それに対して能管では、呂音と甲音の音程差は1オクターブでは無く、かなり不均一になっていることがわかります。呂音甲音の音程差が一番少ない第六孔では、甲音(24.2)と呂音(16.0)の音程差は8.2と少なく、一番音程差の大きい管尻では、逆に甲音(16.9)と呂音(3.2)の音程差は13.7もあります。両方とも、1オクターブ(12)からはかけ離れた数字になっています。

ただ、この音程の数値では微妙な変化がわかりにくいので、開口端補正と音程変位という2つの数値で、もう少し詳しく見て行きたいと思います。


 開口端補正

開口端補正は高校の物理で出てきますが、開管共鳴の場合は、実際に出ている音の波長(に倍音数の半分をかけたもの)から共鳴管の長さを引いたもので、以下の式で表されます。

  開口端補正 = ( 音速 / 周波数 ) X ( 倍音数 X 0.5 ) − ( 唄口から指孔までの距離 )

難しく考えずに、感覚的にとらえてみましょう。
唄口から指孔までの距離をAミリメートルとした場合、本来は呂音ではAミリメートルの半分、甲音ではAミリメートルの波長の音が出るはずなのですが、いろいろな事情によって音程が下がるため、実際に出てくる音の波長は(A+α)ミリメートルと長くなってしまいます(呂音はその半分です)。
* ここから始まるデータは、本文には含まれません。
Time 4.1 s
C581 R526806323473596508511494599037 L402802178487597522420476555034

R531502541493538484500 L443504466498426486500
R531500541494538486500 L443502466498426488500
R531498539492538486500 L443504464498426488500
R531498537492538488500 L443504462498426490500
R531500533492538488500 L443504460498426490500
このαが開口端補正です。
つまり、唄口を吹いて音を出したとき、指孔までの距離の波長の音がでるはずなのに、実際の音は指孔からαミリメートルはみだした波長の音になってしまっているということなのです。

音程の方がわかりやすいことは確かなのですが、この開口端補正という数値は、音程のわずかな変化に対して非常に鋭敏に反応するので、グラフを見ながら設計図を作ったり下塗りの調整をしたりするのに、非常に便利です。



開口端補正を見てみると、神楽笛では、呂音と甲音の差は2mmぐらいであまり変化無く、唄口に近づくにつれて少しずつ上昇し、第1孔と第7孔では6mmぐらいの差があります。塩ビ管で普通の笛を作ると、甲音はやはりこんな感じですが、呂音は第1孔から第7孔でほぼ一定の数値をとります。いずれにしても、「のど」の無い普通の笛は、多少の差はあってもだいたいこのような形になります。

それに対して能管では、X字型のびっくりするようなグラフになります。第1孔と第7孔では、開口端補正の差が呂音甲音のいずれも30mmぐらいあり、しかも、呂音と甲音では逆方向に変化しています。

塩ビ管横笛に「のど」を入れて能管を作るには、「のど」を入れることによって、開口端補正のグラフを、この形にどのようにして近づけるかが問題となります。